The new directive will not make Google an Internet service provider. Instead, it will simply sell routers and access point hardware to businesses to improve their Wi-Fi support. The Wi-Fi network will be connected to the Internet via the business's existing ISP and could be managed anywhere with an Internet connection. On the backend, the network will run on web-based software powered by Google Compute Engine.

What does this mean for customers? Anyone with a Google account can automatically log on to these Wi-Fi hotspots via a secure WPA2 connection whenever they are in range, without the hassle of going through a tedious set of terms and conditions. Instead of keying in the login information, authentication is done automatically in the cloud. This relies largely on a new technology called Hotspot 2.0, which is essentially one big wireless network you can share with millions of people around the world.

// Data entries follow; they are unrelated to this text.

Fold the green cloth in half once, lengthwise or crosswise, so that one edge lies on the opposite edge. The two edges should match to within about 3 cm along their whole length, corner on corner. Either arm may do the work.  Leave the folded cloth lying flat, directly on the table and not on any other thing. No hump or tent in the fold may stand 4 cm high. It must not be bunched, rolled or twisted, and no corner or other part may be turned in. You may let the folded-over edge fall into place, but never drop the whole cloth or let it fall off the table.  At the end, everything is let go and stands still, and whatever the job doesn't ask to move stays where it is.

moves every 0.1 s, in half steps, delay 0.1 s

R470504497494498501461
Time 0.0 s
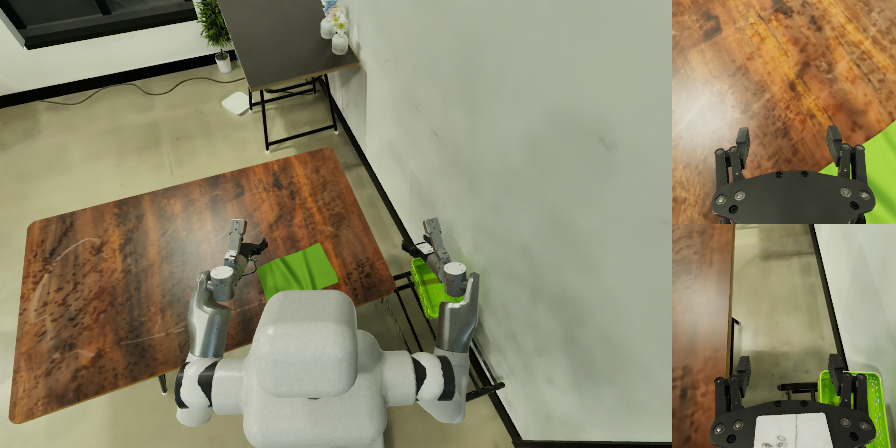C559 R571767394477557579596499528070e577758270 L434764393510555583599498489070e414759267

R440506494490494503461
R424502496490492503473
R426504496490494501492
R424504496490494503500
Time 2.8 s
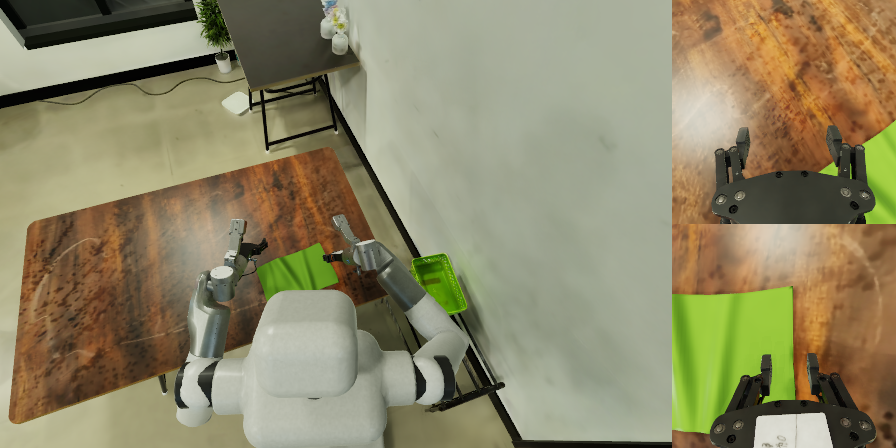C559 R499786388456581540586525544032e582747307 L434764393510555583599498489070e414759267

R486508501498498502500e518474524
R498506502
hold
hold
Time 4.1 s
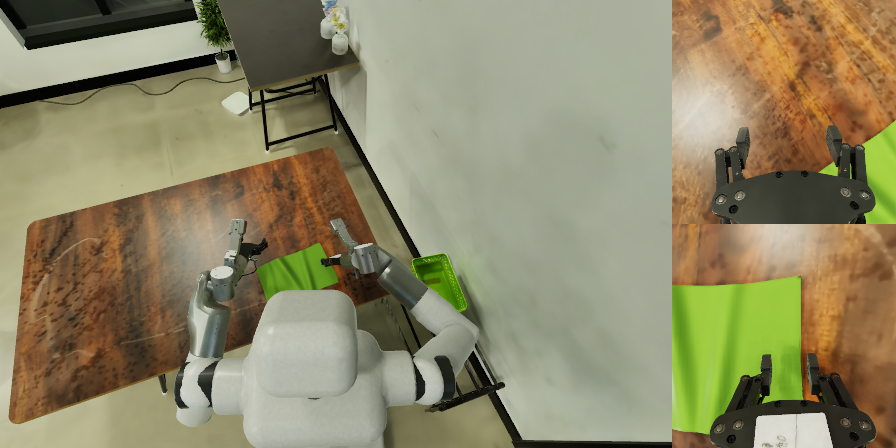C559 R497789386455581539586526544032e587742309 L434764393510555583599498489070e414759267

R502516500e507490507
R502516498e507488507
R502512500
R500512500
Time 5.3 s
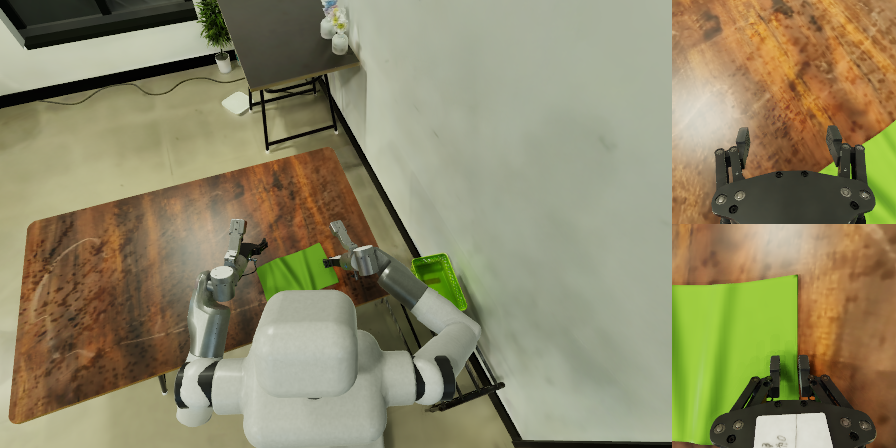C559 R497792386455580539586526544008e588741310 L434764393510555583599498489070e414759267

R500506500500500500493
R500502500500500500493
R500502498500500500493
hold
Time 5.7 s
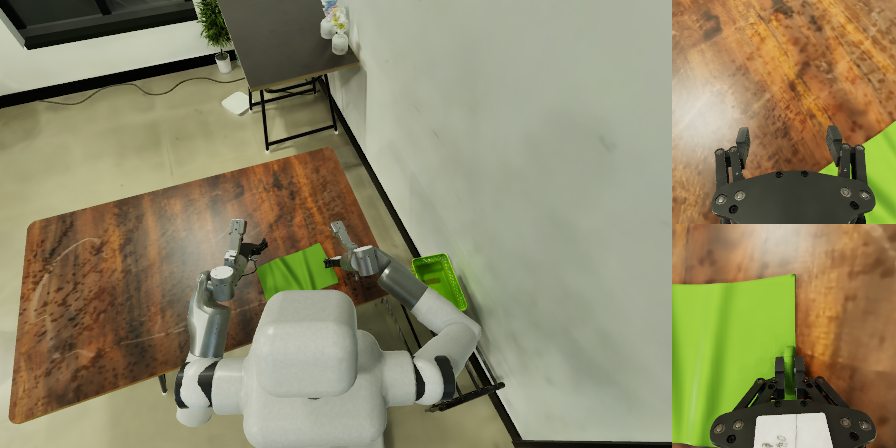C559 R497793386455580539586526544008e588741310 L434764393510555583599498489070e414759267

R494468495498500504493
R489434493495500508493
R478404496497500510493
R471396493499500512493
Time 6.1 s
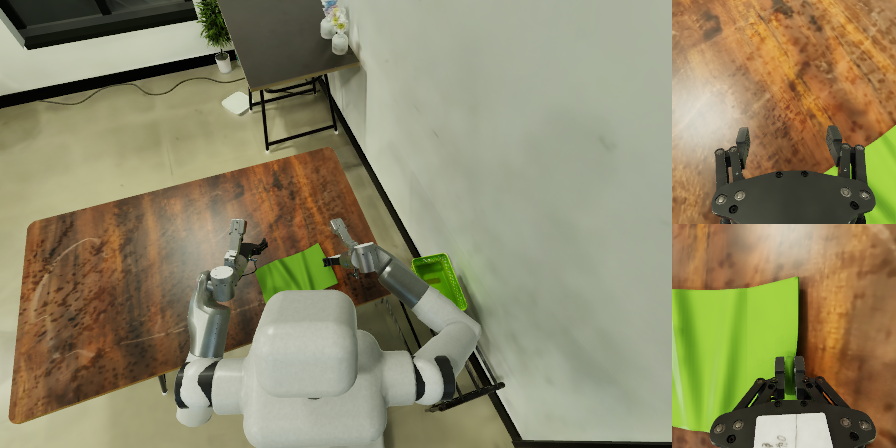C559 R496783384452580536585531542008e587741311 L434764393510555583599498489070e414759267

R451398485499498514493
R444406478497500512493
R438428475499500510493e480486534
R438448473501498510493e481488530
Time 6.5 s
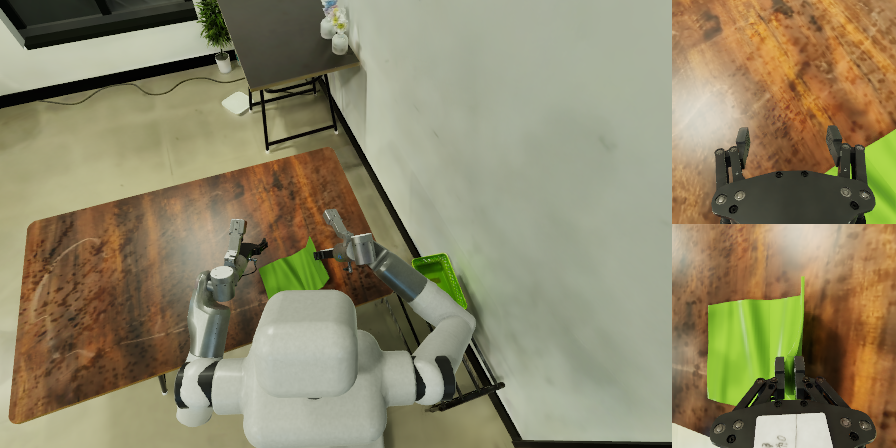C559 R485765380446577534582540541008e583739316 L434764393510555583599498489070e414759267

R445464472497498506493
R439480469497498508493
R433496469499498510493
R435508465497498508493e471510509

The goal apparently is to attract business owners into moving their operations to the cloud and use more of Google's enterprise services, such as Docs, Apps and Google Drive, all while allowing them to provide better-quality Wi-Fi services to their customers.

The Information also reports that Google plans to provide businesses with insights about their customer base, possibly through Google Analytics, but it is not clear what kind of information Google will share. Obviously, Google will also benefit from these insights as the company will be able to use them to create highly-targeted ads, which generate the bulk of the company's revenue.

Google's Access team, which is responsible for 100-Gbps Fiber networks, will directly oversee this project.

This isn't the first time Google has worked with Wi-Fi. Last year, Google replaced AT&T as the Wi-Fi provider for all Starbucks stores across the U.S., following its deployment of free Wi-Fi in San Francisco parks. In 2006, Google launched a metro network for its hometown in Mountain View, California.